We certainly believe that sharing our research ideas and conclusions publicly helps establish clear product philosophy for Xplana. Even more important, however, is the fact that the research observations we share via Xplanation represent a case of “putting our money where our mouth is.” The conclusions we share via our blog are the same conclusions that define our product roadmap and business decisions around the industry. This does not necessarily mean our research is more accurate than the work of others, but it does signify an additional layer of personal and corporate reflection that goes into our work. In a very real sense, our research conclusions lead to specific investment and product features.
With that in mind, here are our Education and Technology Trends for 2010. We present these trends as broader categories and then point to specific topics within each. We will use these trends guidelines for our daily, weekly, and monthly research over the next six months, and will then issue a revised set of trends for the last half of the year.

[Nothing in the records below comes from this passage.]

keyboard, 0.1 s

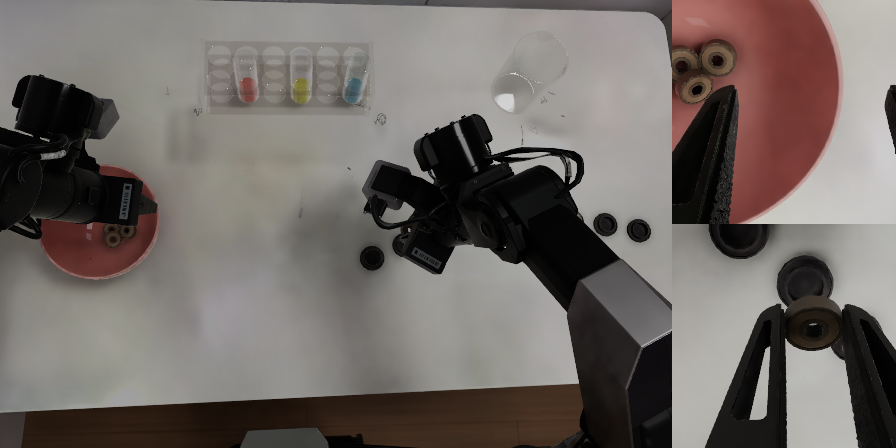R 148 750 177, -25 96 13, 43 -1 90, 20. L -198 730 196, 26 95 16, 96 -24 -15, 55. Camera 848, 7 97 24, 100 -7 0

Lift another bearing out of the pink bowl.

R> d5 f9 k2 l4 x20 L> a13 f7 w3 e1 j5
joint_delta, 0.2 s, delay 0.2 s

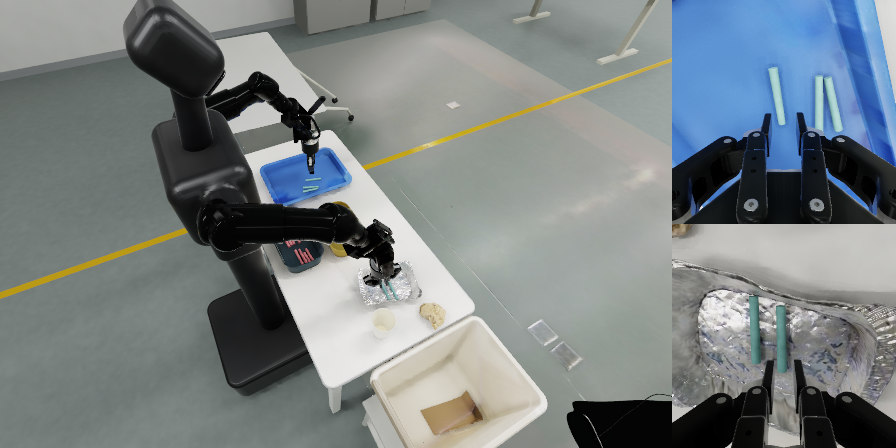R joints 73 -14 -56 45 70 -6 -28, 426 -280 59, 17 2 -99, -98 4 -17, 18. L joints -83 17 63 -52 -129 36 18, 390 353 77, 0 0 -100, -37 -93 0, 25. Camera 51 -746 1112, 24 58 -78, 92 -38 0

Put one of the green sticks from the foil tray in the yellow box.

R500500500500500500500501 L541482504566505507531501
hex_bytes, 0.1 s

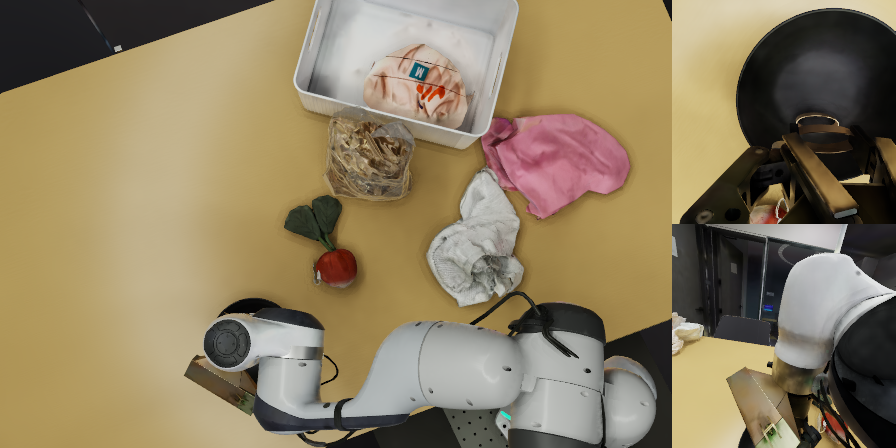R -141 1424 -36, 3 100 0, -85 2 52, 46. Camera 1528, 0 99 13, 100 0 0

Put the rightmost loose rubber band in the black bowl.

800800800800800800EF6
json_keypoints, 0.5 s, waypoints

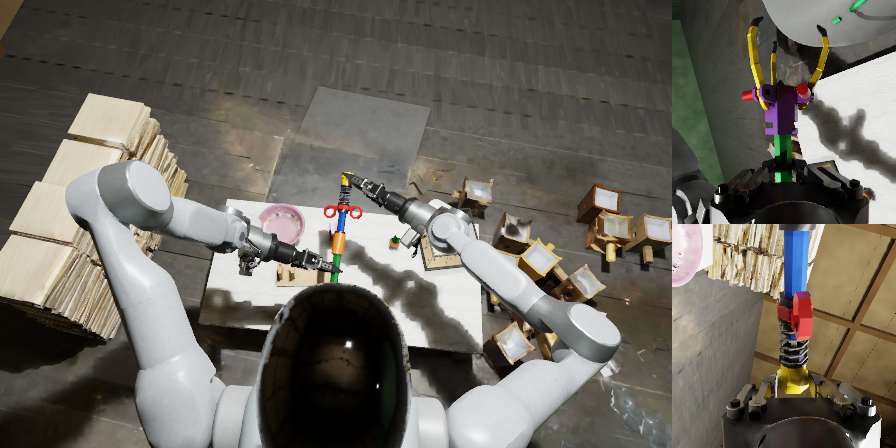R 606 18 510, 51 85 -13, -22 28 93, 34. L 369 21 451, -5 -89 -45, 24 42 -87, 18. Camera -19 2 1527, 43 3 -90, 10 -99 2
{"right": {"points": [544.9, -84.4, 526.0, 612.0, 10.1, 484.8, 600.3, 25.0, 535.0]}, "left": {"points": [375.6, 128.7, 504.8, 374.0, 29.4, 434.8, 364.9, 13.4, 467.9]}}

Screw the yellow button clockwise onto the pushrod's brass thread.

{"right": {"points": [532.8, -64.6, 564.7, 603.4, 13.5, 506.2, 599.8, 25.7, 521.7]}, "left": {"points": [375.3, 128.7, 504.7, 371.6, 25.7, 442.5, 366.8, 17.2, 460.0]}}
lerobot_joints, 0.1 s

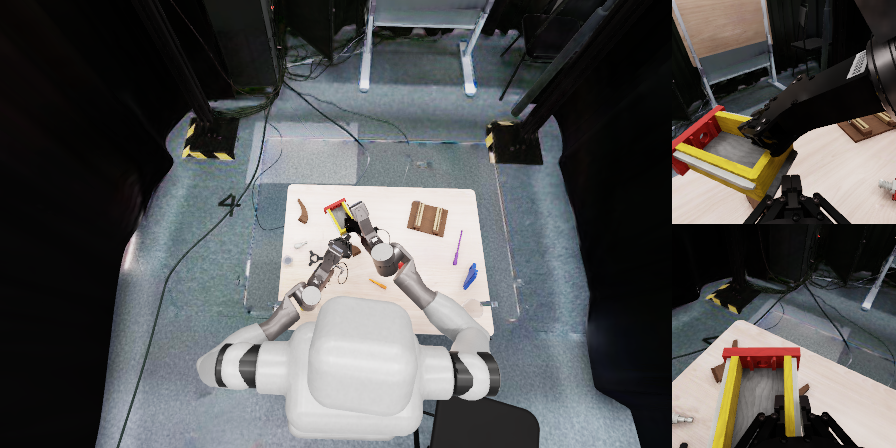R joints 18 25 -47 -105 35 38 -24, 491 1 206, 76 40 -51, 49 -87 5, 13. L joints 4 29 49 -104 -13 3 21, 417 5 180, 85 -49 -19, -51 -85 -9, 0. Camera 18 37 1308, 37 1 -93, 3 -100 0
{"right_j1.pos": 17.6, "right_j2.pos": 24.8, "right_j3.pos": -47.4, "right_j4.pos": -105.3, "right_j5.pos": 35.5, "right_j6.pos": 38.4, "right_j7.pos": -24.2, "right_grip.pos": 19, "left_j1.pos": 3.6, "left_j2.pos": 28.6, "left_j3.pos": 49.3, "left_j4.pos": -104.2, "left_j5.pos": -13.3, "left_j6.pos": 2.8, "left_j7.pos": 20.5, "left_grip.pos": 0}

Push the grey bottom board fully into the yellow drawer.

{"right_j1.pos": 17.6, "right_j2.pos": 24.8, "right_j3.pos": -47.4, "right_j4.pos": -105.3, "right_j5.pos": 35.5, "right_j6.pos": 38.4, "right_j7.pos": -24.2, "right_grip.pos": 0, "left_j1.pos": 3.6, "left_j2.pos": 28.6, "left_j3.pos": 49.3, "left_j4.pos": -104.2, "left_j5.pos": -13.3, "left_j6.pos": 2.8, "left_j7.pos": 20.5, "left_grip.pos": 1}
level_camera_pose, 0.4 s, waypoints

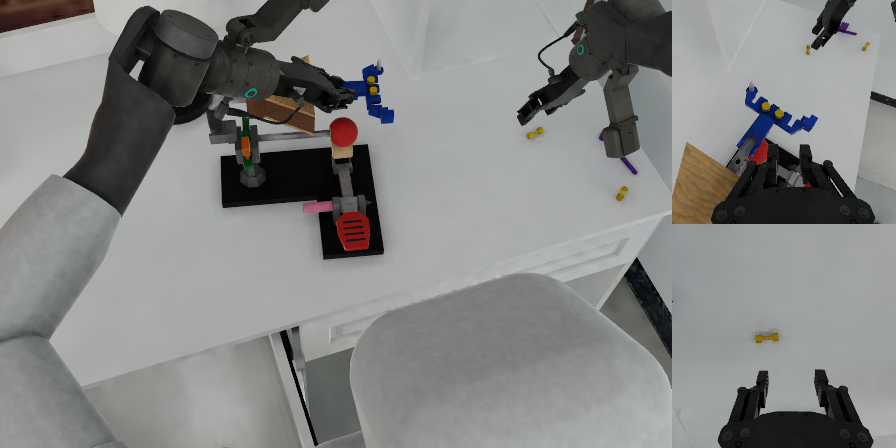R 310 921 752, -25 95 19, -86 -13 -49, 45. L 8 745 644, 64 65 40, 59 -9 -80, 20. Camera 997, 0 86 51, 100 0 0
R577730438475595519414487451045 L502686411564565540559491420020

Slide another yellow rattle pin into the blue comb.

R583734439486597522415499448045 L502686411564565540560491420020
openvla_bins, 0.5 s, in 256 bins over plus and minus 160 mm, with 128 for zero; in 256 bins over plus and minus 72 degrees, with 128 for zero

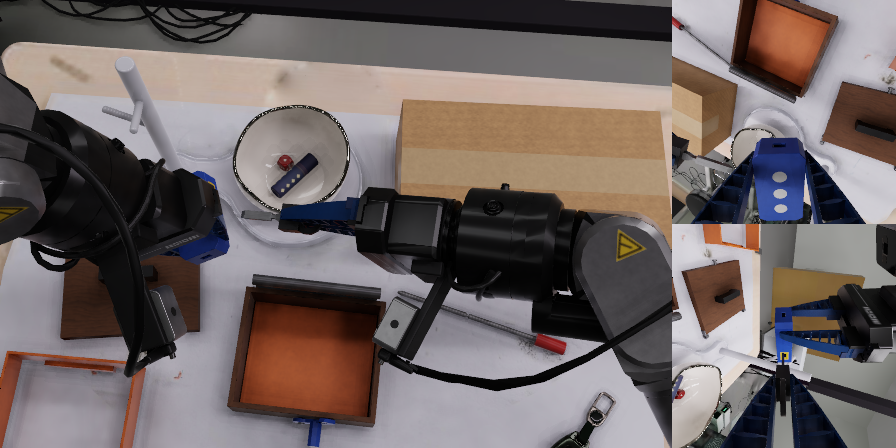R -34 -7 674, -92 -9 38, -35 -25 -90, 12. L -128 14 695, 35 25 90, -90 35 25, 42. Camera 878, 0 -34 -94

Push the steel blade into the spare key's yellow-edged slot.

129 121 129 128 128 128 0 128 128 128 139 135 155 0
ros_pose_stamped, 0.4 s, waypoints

Historically, content in education has been packaged as a premium (for sale) product and has been acquired on a purchase model. A user buys a piece of content and keeps it or returns it for resale after a term of use. As has happened in other media industries, however, the notion of access vs. purchase, and of subscription models in particular, is taking hold. This model is particularly suited for education because most students only use the content for a brief and defined period of time. The subscription model will gain significant traction in 2010, and will challenge publishers’ notion of the value of e-books, production costs, and how they sell to their customers.

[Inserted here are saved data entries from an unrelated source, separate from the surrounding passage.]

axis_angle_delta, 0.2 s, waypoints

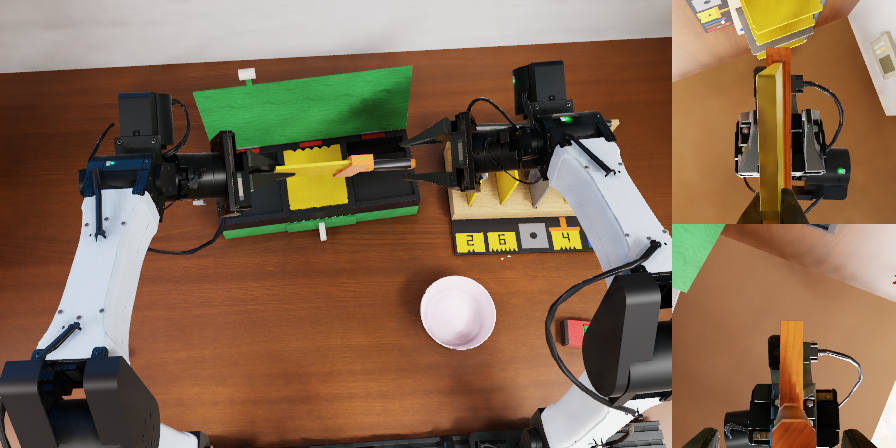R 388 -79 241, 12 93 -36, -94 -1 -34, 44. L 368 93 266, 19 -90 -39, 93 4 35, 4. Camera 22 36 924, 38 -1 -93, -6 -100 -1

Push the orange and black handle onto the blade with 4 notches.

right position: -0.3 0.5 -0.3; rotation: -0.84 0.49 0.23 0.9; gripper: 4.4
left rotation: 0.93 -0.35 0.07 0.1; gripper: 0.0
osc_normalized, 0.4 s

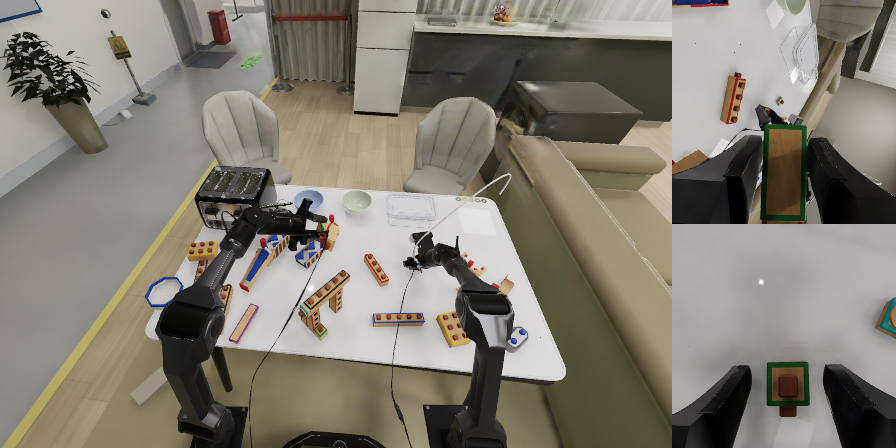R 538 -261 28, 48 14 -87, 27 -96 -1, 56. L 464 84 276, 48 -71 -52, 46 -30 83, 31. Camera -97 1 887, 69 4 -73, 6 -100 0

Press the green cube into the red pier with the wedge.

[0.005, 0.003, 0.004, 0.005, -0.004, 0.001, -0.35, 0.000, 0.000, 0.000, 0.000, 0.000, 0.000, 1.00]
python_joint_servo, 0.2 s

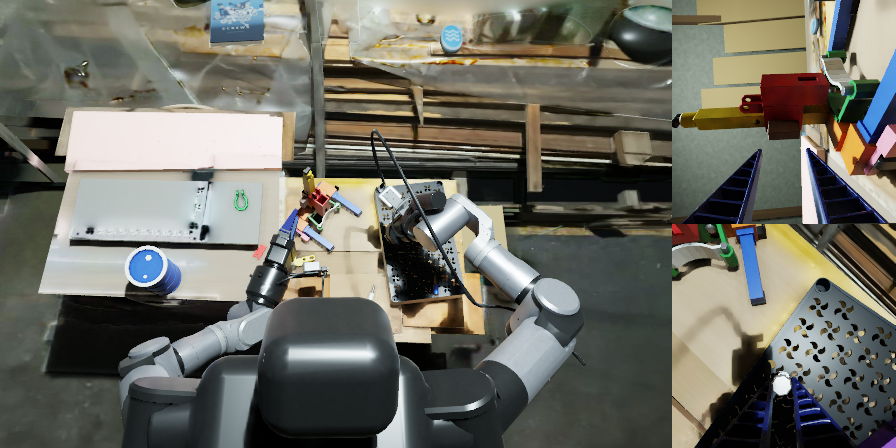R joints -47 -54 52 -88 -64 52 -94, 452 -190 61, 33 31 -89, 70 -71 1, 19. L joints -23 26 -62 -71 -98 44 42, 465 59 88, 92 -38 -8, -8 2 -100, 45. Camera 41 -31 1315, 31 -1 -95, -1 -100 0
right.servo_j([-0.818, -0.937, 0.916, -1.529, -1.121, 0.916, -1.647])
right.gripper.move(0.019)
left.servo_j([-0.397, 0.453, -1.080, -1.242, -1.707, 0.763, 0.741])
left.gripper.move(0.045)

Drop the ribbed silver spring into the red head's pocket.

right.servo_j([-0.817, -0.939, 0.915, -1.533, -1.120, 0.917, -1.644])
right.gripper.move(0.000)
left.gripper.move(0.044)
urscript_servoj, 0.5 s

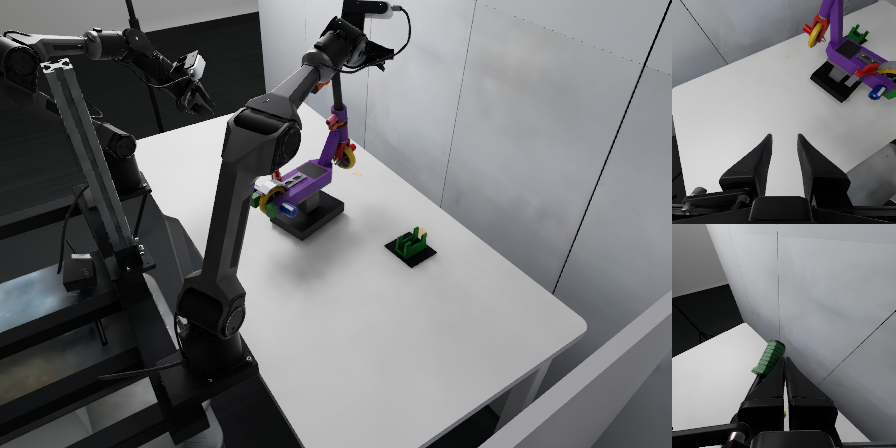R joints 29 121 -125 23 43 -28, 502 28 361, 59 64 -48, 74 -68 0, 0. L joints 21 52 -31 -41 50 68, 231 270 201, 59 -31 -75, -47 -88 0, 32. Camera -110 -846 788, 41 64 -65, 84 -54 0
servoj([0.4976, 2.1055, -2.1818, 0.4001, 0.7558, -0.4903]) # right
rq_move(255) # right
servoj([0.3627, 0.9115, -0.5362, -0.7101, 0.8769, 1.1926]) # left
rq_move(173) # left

Today, learning content is still consumed mostly in container formats — books, courses, LMS platforms, classes, and institutions. Increasingly, however, the notion of content is shifting to smaller, autonomous pieces that can be acquired and reconfigured by the end user in ways that are necessarily independent of traditional educational containers. Just as songs have been disaggregated from albums in the music world, educational content in general will be increasingly disaggregated from its containers in the coming year.
Both learning and learning content are moving away from traditional centripetal models, in which everything happens at set locations and is controlled at the institutional/publisher level (top-down), and moving toward centrifugal models that are learner-focused (bottom-up) and in which learning happens wherever a student happens to be. This means new platform models for learning (post-LMS), greater mobile access, more flexible e-commerce models, and a renewed explosion in generic online learning.

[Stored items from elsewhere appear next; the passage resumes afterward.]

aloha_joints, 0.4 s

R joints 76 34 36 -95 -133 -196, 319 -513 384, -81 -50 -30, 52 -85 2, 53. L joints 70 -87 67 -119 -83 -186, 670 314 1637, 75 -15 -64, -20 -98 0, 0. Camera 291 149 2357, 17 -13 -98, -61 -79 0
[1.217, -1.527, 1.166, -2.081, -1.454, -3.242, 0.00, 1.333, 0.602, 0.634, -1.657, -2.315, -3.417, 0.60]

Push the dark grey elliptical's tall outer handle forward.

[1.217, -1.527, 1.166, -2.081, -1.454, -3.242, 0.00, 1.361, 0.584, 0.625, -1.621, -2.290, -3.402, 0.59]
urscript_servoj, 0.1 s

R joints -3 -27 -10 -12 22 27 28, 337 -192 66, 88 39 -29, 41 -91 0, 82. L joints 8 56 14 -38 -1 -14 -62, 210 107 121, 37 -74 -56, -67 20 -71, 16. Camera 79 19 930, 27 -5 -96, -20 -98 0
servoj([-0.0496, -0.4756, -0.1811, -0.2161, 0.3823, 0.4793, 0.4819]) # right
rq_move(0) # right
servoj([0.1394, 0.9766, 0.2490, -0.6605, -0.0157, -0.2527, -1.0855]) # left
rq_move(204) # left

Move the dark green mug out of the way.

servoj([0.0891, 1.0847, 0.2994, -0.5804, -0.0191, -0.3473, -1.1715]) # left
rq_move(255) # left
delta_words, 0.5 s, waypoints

Compared to other industries, education has been relatively slow to push easy-to-use mechanisms for production and distribution down to the individual user. In the coming year, however, we will see professors and students finally gain access to cohesive suites of tools that enable them to produce and distribute their own content on par with that of major publishers (in terms of production quality — for electronic and print materials). Moreover, the marketplaces for sharing this content will also be available so that intrepid end users can become direct, unassisted competitors with multi-billion dollar content providers.